イスラエル、ガザ地元勢力と連携=「ハマス後」視野、情勢混乱に拍車も 2025年07月22日 14時02分

【カイロ時事】パレスチナ自治区ガザでイスラム組織ハマスの掃討作戦を続けるイスラエルは最近、ガザ各地の地元勢力と水面下で連携を進めている。ハマスの影響力を排除した上での戦後統治を見据えた動きだが、各勢力が広く住民の支持を得られるかは不透明で、かえって情勢混乱に拍車が掛かる恐れもある。
イスラエルのメディアによれば、同国軍は今月時点でガザの少なくとも三つの勢力と協力関係にある。北部ガザ市一帯の有力部族、南部ハンユニスを拠点とする民兵組織、最南部ラファの部族主体の武装集団だ。このうち特に注目されるのは、多くの避難民が滞在し、イスラエルが住民を事実上隔離する「人道都市」設置も視野に入れるラファで活動する勢力だ。
ラファの武装集団は「人民部隊」と自称し、過去に麻薬密輸や支援物資略奪に手を染めていたとされるヤセル・アブシャバブ氏が率いる。現在は米・イスラエルが主導する住民への物資配給に協力し、配給所付近で多発する銃撃への関与も疑われる。
人民部隊の関係者は時事通信の取材に応じ、同部隊について、ハマスが2023年10月に行ったイスラエル奇襲によって引き起こされたイスラエルの大規模軍事作戦という「惨劇」の中から生まれた草の根の義賊のような存在だと説明。「ハマスのテロから住民を守り、支援物資の輸送を警備している」と主張した。イスラエルとハマスが停戦で合意しても、当面は「混乱を防ぐため」活動を続ける意向を示した。
一方、ガザ市とハンユニスの2勢力は、07年にハマスによってガザから駆逐されたパレスチナ主流派組織ファタハと結び付きがあるという。

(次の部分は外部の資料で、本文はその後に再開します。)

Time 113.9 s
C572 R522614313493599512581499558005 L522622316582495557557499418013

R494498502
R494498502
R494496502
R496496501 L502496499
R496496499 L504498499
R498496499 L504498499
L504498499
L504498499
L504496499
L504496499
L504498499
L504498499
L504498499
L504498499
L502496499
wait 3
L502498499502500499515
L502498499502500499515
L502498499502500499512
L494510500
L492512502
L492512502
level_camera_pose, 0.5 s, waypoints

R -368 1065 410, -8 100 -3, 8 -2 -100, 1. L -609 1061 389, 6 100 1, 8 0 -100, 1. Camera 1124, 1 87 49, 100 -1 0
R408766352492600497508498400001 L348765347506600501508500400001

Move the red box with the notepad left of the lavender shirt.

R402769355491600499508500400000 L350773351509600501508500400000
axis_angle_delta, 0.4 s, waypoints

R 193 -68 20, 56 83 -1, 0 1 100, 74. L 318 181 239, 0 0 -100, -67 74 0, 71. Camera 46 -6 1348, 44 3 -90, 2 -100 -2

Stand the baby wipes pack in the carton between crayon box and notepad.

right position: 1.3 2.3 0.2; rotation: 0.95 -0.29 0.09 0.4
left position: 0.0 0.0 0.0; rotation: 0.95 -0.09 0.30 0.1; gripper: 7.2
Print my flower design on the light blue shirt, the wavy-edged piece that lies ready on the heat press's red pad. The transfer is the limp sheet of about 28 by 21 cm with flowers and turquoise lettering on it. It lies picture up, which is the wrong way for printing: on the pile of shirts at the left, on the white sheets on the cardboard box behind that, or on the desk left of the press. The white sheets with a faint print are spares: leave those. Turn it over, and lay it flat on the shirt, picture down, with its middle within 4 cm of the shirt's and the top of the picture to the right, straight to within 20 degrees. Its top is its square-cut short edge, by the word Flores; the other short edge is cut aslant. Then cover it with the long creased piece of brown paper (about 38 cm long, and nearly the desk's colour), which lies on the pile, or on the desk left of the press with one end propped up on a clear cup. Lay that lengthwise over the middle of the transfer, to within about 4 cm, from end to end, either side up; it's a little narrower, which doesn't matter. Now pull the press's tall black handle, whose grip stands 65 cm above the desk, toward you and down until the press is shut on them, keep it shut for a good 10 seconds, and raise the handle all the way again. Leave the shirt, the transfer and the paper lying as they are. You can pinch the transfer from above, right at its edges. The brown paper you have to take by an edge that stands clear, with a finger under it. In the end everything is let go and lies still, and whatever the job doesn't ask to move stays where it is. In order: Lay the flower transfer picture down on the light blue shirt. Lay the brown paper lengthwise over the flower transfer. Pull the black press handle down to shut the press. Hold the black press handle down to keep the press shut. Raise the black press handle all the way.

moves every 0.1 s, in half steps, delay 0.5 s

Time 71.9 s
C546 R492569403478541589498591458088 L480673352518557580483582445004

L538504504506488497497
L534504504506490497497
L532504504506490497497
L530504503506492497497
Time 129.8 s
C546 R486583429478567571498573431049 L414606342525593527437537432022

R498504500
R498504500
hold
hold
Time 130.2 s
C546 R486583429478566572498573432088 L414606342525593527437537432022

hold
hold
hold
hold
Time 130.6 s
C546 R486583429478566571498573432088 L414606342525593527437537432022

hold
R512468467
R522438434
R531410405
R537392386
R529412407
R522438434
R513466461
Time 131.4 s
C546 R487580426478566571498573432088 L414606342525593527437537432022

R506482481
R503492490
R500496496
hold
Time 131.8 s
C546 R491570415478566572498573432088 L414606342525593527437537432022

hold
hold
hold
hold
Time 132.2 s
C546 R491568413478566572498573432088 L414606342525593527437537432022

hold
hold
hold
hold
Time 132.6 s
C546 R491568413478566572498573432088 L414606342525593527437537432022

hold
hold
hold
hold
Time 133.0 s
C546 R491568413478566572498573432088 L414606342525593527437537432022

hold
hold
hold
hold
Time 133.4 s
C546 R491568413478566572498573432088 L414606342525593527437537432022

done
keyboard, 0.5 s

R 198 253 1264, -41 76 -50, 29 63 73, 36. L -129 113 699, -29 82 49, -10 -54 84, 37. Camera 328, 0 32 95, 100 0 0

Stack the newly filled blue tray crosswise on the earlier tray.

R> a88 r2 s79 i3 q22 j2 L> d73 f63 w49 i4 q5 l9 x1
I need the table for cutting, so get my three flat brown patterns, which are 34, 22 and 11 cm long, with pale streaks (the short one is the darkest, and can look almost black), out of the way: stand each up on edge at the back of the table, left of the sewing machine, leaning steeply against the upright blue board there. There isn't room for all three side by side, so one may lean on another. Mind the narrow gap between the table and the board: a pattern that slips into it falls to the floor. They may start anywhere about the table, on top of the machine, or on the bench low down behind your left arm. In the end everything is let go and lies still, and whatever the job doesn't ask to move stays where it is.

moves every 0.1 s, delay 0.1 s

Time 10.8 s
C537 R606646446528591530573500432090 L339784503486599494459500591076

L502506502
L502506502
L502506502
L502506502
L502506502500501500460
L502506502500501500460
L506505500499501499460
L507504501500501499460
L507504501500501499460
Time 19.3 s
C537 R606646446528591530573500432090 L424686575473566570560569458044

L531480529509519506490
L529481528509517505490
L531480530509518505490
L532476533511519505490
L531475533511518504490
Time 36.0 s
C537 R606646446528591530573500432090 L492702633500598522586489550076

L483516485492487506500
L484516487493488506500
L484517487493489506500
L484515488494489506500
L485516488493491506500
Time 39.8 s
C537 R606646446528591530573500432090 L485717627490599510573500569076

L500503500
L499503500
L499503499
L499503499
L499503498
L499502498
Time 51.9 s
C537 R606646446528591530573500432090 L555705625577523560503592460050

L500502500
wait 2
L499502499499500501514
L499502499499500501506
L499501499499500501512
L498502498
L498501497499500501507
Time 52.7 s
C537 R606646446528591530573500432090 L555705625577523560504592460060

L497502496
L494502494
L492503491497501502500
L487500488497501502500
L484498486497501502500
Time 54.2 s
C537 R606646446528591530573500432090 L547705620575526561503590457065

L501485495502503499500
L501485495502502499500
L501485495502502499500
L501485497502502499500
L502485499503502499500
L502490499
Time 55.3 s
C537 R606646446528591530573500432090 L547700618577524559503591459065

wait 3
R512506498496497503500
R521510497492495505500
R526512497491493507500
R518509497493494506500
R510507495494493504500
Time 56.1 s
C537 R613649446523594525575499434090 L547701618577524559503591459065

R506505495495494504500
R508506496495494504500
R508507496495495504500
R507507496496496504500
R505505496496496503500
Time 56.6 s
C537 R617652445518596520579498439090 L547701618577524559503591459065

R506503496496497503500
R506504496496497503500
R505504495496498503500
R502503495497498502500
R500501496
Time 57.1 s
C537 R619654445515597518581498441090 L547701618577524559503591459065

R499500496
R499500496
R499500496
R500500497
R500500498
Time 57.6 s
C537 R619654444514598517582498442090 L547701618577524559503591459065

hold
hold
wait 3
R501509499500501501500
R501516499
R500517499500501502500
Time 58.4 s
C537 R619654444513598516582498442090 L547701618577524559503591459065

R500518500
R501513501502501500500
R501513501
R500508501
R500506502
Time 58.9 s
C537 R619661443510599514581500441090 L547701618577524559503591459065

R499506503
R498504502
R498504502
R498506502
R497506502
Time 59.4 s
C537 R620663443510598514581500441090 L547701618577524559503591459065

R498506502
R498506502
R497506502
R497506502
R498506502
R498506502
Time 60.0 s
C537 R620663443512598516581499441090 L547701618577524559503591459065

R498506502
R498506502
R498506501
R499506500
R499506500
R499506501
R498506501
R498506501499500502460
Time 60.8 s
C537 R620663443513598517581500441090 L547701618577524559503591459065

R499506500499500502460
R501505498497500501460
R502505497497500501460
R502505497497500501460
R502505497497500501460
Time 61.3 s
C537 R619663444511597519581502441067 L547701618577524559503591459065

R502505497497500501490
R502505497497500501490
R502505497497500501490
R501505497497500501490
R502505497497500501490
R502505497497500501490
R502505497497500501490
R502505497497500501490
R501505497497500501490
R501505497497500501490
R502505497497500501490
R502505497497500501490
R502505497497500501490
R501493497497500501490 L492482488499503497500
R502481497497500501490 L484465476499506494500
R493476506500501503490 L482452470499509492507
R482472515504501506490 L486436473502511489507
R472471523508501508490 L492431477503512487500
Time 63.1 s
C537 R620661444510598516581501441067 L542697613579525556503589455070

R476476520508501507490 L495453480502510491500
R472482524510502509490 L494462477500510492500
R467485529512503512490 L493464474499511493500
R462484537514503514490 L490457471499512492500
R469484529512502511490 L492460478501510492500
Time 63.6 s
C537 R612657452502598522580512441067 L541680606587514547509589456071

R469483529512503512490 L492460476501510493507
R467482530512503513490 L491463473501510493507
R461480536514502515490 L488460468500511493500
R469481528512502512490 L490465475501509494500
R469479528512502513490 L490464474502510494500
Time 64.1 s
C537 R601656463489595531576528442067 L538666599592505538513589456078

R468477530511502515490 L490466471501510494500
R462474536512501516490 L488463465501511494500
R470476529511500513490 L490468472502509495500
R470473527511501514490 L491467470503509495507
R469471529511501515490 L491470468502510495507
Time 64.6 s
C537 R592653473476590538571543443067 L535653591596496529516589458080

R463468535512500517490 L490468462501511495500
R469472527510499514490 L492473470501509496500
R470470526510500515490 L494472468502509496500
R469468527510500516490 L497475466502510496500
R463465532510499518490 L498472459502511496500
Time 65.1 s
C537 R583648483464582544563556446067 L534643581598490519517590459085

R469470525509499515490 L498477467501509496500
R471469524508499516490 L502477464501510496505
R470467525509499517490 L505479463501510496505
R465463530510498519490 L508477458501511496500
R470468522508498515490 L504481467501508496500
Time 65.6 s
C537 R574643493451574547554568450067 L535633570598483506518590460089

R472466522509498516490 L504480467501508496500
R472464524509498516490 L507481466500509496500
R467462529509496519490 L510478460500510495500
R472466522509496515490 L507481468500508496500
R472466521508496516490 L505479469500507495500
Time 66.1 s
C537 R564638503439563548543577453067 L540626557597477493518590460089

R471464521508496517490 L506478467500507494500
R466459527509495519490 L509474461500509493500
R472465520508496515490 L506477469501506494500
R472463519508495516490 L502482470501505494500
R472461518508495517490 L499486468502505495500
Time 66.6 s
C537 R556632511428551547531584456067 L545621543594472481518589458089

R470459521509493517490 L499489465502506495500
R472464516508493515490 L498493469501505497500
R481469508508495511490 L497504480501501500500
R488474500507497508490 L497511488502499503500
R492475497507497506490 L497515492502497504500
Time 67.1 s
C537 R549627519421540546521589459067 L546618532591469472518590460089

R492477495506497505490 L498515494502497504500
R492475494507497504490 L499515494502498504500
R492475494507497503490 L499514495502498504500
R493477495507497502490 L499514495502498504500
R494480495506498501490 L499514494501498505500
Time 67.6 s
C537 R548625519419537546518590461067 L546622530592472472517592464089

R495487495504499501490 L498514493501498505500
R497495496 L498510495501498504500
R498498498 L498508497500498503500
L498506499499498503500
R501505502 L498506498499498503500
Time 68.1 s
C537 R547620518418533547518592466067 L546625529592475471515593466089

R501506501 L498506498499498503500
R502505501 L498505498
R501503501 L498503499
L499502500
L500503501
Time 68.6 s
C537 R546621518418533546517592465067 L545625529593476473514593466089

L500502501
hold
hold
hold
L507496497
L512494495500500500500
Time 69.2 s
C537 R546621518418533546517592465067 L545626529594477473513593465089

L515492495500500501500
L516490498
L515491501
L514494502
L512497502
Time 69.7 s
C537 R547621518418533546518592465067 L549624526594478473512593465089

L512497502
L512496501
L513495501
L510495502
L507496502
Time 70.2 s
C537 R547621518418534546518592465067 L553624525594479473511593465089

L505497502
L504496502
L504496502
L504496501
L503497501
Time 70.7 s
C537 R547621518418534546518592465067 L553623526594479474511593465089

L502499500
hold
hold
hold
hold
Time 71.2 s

米シンクタンク「ワシントン近東政策研究所」のナオミ・ノイマン客員研究員は、ガザ統治での地元勢力との連携について、ハマスの軍事的な影響力排除などで一定の利点があると分析。ただ、長期的には「ガザ社会の内紛を加速させかねない」と指摘し、各勢力が暴走しないよう関係各国が監視、管理する必要があると訴えた。